During the quarter ended June 30, 2012, the Company’s deferred tax assets increased by $15.8 million to $34.3 million primarily due to non-cash charges related to goodwill impairment and severance. However, due to the cumulative losses it has experienced, the recoverability of substantially all of the deferred tax assets is uncertain. Therefore, the Company recorded an additional valuation allowance of $33.5 million resulting in a net tax expense of $19.5 million for the quarter.

Income tax as a percentage of pre-tax loss for the three months ended June 30, 2012 was negative 46.7% compared to an effective tax rate of 31.3% for the three months ended June 30, 2011. Exclusive of the effect of the increase in the tax valuation allowance, the effective income tax rate would have been 33.7%.

Income tax as a percentage of pre-tax loss for the six months ended June 30, 2012 was negative 41.1% compared to a tax rate of 35.1% for the six months ended June 30, 2011. Exclusive of the effect of the increase in the tax valuation allowances, the effective income tax rate would have been 34.0%.

The Company and its subsidiaries are subject to U.S. Federal income tax as well as income tax of multiple state and foreign jurisdictions.

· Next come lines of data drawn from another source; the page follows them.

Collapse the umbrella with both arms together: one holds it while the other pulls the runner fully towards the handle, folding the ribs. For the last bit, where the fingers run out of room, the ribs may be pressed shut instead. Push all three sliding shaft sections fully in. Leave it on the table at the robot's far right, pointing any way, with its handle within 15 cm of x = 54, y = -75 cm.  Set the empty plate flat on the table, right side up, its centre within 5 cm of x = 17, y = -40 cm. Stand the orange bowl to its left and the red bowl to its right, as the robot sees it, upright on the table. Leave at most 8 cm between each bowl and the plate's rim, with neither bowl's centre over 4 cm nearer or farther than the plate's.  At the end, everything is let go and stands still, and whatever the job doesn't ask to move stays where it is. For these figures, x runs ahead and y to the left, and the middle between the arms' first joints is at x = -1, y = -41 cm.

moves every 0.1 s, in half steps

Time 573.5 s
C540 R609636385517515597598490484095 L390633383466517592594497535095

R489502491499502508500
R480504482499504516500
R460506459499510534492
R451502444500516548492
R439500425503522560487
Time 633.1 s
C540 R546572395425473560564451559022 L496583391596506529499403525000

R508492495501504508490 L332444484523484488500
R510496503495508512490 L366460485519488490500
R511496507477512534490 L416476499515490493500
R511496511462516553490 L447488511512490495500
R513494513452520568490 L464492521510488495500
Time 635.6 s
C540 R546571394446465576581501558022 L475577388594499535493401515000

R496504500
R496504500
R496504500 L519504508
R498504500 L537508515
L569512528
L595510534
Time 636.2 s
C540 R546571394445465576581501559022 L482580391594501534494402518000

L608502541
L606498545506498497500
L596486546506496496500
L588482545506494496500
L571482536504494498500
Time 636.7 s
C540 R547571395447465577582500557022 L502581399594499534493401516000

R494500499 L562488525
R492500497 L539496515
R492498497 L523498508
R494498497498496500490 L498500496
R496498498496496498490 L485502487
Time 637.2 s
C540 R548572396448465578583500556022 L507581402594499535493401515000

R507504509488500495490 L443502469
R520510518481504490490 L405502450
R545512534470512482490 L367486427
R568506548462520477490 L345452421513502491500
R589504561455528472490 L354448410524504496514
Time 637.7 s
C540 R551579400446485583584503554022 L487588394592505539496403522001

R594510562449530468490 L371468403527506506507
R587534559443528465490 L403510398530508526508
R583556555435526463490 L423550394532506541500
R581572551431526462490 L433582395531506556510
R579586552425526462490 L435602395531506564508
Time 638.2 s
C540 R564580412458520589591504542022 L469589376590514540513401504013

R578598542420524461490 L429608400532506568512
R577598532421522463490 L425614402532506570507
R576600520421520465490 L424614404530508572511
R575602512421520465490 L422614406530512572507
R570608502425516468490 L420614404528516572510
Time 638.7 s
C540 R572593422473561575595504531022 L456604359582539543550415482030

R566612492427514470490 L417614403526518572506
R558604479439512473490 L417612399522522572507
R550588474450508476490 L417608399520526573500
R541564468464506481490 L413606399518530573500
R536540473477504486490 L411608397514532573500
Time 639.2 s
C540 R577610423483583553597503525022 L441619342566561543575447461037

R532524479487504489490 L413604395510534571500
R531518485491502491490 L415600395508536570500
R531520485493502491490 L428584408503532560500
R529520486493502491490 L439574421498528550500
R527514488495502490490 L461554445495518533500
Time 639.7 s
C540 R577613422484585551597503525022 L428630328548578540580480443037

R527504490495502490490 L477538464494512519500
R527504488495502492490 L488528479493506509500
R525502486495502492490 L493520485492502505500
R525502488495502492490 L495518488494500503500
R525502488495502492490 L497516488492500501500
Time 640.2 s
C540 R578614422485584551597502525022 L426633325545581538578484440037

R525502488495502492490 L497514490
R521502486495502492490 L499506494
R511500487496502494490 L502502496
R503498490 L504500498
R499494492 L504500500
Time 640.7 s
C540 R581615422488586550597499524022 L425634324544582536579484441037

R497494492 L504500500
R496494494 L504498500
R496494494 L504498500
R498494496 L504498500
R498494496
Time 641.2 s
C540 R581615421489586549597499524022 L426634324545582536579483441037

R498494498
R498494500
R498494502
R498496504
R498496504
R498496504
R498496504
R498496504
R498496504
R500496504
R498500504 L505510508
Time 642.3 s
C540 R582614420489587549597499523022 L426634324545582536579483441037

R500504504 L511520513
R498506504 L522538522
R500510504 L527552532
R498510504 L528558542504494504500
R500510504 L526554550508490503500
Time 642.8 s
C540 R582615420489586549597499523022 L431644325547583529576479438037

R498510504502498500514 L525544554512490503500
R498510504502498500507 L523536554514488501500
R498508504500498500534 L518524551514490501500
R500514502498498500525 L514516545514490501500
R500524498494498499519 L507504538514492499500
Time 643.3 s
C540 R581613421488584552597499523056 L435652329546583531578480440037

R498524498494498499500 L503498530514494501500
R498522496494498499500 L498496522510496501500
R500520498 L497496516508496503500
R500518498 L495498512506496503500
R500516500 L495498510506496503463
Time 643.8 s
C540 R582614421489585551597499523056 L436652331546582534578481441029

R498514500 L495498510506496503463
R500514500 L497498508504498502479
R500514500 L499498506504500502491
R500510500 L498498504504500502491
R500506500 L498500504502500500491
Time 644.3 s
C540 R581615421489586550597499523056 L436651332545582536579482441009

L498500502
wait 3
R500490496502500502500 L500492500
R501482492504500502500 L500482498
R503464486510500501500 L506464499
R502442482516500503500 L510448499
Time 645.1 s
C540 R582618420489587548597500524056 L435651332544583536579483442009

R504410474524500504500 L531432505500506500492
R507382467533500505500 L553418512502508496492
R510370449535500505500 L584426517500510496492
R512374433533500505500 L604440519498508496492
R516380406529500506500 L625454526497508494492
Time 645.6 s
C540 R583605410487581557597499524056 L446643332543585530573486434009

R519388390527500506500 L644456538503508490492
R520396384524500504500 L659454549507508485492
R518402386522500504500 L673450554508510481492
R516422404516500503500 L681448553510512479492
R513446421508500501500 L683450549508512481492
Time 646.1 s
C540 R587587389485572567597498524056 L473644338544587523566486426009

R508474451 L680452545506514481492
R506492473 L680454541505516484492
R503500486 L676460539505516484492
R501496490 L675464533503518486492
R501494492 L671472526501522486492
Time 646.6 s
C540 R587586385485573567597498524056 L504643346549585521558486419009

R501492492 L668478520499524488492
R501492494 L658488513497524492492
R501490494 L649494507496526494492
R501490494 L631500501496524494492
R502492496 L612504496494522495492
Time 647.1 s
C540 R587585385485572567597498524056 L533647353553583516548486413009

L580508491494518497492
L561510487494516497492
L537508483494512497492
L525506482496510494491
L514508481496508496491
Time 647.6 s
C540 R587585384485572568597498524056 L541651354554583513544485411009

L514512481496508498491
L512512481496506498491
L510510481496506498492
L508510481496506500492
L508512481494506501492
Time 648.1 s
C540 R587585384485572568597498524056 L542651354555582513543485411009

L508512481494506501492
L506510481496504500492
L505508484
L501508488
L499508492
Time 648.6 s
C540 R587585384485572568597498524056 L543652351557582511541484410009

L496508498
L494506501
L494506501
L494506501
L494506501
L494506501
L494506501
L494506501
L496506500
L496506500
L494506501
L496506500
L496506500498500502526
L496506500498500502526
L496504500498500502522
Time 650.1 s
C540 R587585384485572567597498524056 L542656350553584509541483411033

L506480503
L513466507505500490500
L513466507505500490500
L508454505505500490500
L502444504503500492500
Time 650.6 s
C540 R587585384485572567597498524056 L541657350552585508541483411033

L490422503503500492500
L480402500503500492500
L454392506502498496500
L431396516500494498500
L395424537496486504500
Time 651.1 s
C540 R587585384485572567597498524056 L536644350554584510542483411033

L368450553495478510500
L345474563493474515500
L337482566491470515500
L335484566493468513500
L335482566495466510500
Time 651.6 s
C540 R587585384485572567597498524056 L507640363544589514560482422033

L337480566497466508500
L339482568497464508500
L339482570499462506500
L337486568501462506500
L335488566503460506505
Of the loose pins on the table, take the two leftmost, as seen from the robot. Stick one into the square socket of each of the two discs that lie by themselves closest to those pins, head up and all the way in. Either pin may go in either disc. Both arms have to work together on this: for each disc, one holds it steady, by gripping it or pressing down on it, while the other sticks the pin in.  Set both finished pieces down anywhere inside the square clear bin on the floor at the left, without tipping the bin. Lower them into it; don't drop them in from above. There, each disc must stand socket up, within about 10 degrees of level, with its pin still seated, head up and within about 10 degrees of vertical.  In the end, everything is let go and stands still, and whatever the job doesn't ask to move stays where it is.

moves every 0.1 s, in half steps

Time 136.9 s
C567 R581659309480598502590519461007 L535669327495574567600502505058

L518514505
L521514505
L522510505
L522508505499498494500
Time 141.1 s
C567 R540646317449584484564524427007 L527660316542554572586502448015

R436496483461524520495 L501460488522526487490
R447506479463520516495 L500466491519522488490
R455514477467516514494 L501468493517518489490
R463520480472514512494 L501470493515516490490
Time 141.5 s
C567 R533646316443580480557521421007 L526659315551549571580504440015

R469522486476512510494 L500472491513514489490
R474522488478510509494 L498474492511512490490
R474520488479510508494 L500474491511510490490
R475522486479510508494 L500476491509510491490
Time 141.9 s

As of June 30, 2012, the Company is subject to U.S. Federal income tax examinations for the years 2009 and 2010, and income tax examinations from various other jurisdictions for the years 2006 through 2010.

Earnings from the Company’s foreign subsidiaries are considered to be indefinitely reinvested. A distribution of these non-U.S. earnings in the form of dividends or otherwise would subject the Company to both U.S. Federal and state income taxes, as adjusted for tax credits and foreign withholding taxes.